All courses > Technology and Programming > Databases ::

Summarizing Data with Aggregations and Grouping

Capítulo 7

Estimated reading time: 12 minutes

Why Aggregations and Grouping Matter

When you look at raw rows in a table, you often see “events” or “transactions”: one order, one payment, one page view, one sensor reading. Many business questions are not about individual rows, but about summaries: total revenue per month, average delivery time per warehouse, number of customers per country, highest and lowest invoice values, and so on.

SQL aggregations let you turn many rows into fewer rows by calculating summary values. Grouping lets you decide which rows belong together (for example, “all orders for the same customer” or “all sales in the same month”). In practice, you will use aggregates constantly for reporting, dashboards, data checks, and exploratory analysis.

Core Aggregate Functions

Aggregate functions compute a single value from multiple rows. The most common ones are:

COUNT: how many rows (or how many non-NULL values) exist
SUM: total of numeric values
AVG: average of numeric values
MIN and MAX: smallest and largest values

These functions ignore NULL values (except COUNT(*), which counts rows regardless of NULLs). This NULL behavior is important: if a column can be missing, your totals and averages may not behave the way you expect unless you handle NULLs explicitly.
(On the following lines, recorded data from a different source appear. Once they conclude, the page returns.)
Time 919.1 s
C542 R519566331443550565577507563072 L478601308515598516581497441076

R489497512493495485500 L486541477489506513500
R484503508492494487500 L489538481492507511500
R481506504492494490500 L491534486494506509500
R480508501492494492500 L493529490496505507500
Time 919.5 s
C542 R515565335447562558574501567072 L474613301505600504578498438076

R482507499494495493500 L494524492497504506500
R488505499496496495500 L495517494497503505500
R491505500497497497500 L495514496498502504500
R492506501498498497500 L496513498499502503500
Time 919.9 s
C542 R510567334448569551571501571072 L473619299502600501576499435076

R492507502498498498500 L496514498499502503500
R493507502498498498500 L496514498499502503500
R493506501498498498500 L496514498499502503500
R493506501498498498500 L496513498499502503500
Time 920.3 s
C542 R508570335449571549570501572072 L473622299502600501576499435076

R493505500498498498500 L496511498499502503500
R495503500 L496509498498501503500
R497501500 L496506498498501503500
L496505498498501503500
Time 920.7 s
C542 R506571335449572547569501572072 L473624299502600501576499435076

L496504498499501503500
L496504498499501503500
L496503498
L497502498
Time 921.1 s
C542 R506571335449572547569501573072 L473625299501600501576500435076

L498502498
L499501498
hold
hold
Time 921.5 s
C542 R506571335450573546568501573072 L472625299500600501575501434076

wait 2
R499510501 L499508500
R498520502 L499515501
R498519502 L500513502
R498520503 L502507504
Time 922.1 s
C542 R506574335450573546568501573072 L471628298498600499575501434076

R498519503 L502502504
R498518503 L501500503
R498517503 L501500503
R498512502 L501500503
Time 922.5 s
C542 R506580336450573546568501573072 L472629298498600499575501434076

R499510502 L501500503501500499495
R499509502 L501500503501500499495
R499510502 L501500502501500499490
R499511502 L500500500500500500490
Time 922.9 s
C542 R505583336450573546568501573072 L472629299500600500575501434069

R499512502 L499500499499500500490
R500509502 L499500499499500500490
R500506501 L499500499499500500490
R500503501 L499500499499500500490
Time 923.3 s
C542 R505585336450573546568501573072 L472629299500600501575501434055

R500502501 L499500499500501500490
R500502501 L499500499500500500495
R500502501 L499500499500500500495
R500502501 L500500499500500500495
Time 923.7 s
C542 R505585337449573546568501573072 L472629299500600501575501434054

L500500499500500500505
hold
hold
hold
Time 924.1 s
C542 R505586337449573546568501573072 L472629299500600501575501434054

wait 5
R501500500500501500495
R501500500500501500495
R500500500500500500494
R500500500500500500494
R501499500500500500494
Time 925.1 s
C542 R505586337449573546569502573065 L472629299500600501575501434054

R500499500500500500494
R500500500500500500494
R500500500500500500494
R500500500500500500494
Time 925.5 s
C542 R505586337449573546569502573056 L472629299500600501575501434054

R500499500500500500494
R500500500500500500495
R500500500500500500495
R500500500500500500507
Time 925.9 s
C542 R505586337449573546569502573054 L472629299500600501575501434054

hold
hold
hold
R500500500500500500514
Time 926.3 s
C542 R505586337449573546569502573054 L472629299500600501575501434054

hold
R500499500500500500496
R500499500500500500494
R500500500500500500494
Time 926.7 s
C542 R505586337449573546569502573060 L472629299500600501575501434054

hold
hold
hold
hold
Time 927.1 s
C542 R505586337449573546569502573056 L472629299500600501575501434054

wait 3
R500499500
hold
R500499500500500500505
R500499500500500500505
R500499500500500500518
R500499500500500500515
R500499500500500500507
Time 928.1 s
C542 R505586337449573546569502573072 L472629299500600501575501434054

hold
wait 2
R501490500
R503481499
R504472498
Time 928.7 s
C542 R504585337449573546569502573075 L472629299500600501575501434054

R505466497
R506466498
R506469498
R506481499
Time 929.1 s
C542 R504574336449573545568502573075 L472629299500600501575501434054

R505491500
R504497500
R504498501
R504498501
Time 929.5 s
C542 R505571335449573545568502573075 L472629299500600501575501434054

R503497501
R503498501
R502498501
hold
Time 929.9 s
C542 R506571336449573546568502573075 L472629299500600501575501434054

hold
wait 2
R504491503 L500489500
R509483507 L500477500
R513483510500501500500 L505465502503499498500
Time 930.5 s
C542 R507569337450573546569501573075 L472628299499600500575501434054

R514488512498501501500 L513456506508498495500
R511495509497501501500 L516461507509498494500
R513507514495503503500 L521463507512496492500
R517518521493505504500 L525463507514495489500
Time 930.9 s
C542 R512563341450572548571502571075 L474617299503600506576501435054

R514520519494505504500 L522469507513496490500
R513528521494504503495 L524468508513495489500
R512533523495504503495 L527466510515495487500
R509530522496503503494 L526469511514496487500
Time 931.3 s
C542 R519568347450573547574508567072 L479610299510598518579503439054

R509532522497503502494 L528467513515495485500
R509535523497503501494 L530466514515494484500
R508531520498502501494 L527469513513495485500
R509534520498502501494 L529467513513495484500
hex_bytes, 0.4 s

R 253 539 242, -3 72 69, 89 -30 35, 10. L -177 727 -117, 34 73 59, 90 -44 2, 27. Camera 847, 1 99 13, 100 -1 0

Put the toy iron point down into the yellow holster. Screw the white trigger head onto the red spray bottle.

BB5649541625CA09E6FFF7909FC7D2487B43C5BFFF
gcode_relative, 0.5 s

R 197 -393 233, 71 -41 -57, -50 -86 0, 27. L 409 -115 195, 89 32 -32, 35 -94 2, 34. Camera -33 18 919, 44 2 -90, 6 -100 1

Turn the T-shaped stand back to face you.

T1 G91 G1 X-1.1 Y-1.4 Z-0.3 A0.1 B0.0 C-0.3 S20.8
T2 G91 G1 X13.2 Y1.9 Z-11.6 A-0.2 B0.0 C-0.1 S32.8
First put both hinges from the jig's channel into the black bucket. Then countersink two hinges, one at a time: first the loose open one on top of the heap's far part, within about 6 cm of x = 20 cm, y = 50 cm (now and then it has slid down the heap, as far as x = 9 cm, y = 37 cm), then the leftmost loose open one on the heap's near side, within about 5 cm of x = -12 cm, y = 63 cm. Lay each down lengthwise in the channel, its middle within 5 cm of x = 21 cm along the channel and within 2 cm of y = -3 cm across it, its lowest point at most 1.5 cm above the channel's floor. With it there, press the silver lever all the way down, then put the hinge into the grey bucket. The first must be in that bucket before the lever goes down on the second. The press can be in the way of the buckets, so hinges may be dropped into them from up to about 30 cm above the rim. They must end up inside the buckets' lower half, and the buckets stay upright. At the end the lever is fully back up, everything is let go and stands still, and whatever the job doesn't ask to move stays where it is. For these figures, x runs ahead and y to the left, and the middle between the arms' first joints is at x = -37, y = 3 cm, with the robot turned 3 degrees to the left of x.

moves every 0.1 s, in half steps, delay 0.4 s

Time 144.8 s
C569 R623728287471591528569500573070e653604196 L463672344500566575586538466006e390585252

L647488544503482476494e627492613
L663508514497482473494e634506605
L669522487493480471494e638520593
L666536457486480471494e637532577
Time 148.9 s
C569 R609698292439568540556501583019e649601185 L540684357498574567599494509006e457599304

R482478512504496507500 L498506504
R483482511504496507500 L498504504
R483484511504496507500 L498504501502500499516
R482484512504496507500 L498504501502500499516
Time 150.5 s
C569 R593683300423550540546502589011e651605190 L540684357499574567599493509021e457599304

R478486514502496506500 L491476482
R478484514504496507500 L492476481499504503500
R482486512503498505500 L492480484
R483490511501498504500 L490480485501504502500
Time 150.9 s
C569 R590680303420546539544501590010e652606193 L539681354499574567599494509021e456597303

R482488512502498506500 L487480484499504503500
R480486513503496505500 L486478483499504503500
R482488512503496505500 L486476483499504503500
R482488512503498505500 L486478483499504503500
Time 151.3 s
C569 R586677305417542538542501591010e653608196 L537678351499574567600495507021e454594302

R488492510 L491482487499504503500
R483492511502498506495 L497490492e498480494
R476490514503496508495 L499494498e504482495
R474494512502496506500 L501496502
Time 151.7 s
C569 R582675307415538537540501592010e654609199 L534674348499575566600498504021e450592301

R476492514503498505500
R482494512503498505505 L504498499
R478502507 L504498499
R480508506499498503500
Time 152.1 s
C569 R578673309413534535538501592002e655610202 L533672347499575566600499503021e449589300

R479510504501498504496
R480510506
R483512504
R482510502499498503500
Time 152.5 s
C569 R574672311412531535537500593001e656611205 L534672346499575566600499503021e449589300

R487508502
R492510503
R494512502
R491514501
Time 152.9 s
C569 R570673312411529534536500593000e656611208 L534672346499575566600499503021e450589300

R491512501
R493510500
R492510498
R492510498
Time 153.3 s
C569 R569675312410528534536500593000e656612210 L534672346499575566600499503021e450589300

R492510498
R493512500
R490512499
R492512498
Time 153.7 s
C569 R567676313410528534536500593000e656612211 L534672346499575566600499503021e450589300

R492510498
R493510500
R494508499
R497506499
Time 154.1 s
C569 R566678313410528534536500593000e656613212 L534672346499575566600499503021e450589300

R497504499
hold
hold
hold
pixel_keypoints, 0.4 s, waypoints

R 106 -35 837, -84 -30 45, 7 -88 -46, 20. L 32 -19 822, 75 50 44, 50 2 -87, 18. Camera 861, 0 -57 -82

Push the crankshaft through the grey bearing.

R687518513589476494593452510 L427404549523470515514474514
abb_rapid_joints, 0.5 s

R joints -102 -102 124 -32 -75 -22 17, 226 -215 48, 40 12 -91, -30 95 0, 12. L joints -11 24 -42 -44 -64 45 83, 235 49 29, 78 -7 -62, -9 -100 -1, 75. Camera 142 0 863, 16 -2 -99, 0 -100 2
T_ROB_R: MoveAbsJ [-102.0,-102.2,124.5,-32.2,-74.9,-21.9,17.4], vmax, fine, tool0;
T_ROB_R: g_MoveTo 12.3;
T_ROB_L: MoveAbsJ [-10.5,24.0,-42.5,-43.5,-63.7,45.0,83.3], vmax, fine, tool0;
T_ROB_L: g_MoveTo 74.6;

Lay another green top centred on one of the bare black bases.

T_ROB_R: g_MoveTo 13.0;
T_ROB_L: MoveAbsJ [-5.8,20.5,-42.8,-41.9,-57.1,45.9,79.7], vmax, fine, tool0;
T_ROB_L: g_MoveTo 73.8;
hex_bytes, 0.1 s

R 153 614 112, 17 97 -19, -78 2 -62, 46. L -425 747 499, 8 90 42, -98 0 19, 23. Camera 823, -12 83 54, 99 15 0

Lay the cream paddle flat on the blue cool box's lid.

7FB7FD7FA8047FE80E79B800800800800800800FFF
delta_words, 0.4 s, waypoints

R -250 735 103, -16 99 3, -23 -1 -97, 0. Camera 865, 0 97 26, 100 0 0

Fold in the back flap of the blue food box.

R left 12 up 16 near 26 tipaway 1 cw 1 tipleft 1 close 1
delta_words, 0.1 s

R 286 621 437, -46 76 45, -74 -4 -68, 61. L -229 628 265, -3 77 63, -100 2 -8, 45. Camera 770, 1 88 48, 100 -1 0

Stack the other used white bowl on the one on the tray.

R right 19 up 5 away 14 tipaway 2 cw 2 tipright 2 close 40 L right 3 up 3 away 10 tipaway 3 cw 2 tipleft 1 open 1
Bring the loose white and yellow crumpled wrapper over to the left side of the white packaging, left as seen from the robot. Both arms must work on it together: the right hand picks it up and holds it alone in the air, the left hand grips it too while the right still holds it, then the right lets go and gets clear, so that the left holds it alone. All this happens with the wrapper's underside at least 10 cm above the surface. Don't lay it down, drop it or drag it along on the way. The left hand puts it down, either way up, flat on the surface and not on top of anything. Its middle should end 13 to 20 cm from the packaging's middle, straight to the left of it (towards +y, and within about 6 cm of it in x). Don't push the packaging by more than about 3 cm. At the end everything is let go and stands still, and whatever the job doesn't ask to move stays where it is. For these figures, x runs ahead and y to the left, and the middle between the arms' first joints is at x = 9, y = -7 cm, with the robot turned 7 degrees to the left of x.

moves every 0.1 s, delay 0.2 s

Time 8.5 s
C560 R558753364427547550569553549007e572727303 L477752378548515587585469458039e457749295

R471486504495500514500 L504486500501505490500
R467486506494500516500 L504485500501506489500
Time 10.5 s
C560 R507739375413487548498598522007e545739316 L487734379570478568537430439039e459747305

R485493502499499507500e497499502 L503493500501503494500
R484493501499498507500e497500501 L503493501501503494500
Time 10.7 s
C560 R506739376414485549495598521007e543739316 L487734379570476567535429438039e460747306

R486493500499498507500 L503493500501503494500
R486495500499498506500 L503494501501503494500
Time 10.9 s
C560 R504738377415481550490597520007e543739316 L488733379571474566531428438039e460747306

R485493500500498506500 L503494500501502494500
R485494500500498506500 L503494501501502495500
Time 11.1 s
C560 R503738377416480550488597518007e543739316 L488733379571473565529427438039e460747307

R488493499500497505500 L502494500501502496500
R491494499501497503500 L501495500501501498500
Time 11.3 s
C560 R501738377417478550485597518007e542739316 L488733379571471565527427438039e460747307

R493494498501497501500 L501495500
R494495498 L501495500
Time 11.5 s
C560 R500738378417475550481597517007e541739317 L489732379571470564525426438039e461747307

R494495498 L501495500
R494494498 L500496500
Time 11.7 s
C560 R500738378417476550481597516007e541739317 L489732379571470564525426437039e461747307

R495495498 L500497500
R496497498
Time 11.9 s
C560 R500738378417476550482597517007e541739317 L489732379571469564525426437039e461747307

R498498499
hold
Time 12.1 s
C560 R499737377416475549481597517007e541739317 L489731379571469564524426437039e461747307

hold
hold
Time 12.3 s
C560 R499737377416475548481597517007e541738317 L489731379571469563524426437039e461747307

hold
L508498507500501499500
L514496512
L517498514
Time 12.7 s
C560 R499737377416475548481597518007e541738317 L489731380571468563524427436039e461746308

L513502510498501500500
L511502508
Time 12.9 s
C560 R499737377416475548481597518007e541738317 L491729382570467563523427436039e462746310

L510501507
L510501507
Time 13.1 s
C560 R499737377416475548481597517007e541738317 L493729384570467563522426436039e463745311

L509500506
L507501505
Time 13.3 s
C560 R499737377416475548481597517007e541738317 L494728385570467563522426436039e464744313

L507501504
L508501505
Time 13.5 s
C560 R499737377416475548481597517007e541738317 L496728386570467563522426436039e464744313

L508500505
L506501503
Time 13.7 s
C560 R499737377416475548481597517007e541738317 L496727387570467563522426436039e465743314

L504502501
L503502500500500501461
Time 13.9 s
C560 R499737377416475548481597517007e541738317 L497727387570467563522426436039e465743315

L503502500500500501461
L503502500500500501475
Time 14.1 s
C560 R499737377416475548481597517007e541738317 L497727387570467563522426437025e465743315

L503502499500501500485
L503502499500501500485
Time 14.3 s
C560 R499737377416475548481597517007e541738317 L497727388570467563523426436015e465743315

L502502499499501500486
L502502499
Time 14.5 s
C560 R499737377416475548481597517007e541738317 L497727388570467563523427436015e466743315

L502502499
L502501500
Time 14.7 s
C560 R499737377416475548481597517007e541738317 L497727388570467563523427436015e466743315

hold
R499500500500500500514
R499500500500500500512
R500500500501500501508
COUNT: Counting Rows vs Counting Values

COUNT(*) counts rows. COUNT(column_name) counts only rows where that column is not NULL. This difference is useful when you want to count “known values” rather than “rows that exist.”

Continue in our app.

Listen to the audio with the screen off.
Earn a certificate upon completion.
Over 5000 courses for you to explore!

Or continue reading below...

Download the app

-- Count all orders (rows), even if some fields are NULL in those rows
SELECT COUNT(*) AS order_count
FROM orders;

-- Count orders that have a shipped_at timestamp (non-NULL)
SELECT COUNT(shipped_at) AS shipped_count
FROM orders;

If shipped_at is NULL until an order ships, then COUNT(shipped_at) gives you “how many shipped,” while COUNT(*) gives you “how many total.”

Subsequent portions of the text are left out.